WaveSpeed is the project's caching-oriented optimization layer for reusing work across denoising steps. In the current codebase, the integrated path is DeepCache for UNet-based models, and the repository also contains groundwork for a Flux-oriented First Block Cache path.

LightDiffusion-Next contains two WaveSpeed-related implementations:

1. **DeepCache** — Integrated for UNet-based models (SD1.5, SDXL)
2. **First Block Cache (FBCache)** — Flux-oriented cache machinery present in the codebase

Both are training-free. DeepCache is the user-facing path today; First Block Cache is codebase groundwork for a more specialized transformer caching path.

## How It Works

### Core Insight

Diffusion models denoise images iteratively over 20-50 steps.

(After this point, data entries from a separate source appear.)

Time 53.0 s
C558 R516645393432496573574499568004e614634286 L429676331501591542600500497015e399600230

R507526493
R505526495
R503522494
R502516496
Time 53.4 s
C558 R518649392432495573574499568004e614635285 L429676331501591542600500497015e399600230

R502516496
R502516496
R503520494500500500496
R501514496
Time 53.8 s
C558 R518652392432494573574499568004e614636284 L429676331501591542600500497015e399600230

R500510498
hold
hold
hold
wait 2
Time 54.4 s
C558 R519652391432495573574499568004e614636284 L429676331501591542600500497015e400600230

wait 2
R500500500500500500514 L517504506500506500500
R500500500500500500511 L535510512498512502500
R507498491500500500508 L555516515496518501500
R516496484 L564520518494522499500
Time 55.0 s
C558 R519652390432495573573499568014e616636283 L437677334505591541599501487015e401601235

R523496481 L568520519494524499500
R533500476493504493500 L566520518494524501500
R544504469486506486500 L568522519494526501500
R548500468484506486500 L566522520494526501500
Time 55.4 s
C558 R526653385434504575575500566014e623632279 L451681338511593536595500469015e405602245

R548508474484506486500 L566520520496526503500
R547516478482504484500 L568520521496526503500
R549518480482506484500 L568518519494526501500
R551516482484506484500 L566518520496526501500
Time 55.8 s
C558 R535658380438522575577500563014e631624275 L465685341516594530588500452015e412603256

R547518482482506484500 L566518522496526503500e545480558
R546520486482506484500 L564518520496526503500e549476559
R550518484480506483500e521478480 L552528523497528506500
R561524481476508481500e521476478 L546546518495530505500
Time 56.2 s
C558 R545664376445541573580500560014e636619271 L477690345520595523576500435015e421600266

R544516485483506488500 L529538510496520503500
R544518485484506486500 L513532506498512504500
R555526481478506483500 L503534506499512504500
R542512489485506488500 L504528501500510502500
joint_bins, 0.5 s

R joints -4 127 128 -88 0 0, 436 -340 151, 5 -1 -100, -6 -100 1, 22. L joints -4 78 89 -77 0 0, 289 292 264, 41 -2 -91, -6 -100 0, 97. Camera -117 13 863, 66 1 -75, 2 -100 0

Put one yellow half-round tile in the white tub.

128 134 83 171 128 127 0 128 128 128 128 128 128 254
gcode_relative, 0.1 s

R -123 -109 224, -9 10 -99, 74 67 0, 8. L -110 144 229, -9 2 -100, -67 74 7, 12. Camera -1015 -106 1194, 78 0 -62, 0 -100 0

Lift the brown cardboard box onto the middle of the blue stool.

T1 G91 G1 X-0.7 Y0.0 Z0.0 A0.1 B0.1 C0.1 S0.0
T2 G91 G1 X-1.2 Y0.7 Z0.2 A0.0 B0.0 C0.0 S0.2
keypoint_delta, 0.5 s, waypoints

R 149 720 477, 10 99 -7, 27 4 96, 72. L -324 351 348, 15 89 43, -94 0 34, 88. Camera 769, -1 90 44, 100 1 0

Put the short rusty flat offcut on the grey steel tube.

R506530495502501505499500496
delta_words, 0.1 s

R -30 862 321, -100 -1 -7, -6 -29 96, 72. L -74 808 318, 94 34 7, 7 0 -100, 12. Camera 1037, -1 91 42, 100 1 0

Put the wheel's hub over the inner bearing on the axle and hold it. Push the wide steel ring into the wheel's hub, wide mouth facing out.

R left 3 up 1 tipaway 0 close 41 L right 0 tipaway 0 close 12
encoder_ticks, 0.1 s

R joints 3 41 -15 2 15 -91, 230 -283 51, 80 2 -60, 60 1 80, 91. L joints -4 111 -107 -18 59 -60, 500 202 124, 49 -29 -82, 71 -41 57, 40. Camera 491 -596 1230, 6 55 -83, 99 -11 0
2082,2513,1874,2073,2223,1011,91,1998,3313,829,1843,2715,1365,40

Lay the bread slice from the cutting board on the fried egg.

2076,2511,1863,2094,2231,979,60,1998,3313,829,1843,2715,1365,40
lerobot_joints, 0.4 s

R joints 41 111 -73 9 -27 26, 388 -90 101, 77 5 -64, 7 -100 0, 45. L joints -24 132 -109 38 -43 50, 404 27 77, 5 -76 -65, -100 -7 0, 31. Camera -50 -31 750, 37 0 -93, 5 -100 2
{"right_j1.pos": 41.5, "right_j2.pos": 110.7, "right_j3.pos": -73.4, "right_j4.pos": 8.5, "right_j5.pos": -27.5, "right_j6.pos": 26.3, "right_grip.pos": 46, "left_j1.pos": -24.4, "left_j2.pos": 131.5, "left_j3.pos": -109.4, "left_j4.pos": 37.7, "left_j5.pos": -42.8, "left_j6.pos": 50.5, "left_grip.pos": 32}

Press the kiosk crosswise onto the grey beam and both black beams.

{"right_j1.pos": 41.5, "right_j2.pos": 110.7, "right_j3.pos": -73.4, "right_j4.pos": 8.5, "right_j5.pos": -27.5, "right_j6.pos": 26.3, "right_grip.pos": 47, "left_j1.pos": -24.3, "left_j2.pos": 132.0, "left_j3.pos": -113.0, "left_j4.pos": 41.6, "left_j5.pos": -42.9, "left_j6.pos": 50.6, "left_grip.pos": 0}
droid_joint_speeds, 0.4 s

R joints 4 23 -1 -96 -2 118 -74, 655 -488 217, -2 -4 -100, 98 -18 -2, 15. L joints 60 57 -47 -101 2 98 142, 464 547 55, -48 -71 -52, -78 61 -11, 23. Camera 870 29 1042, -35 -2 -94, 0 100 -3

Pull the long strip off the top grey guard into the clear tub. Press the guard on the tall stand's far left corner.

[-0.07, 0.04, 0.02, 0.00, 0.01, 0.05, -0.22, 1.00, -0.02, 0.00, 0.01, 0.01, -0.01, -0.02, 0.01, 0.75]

Researchers observed that:

- **High-level features** (semantic structure, composition) change slowly across steps
- **Low-level features** (fine details, textures) require frequent updates

WaveSpeed aims to reduce repeated computation across nearby denoising steps by reusing information from earlier steps where practical.

### DeepCache (UNet Models) {#deepcache}

DeepCache is the integrated WaveSpeed path for UNet models.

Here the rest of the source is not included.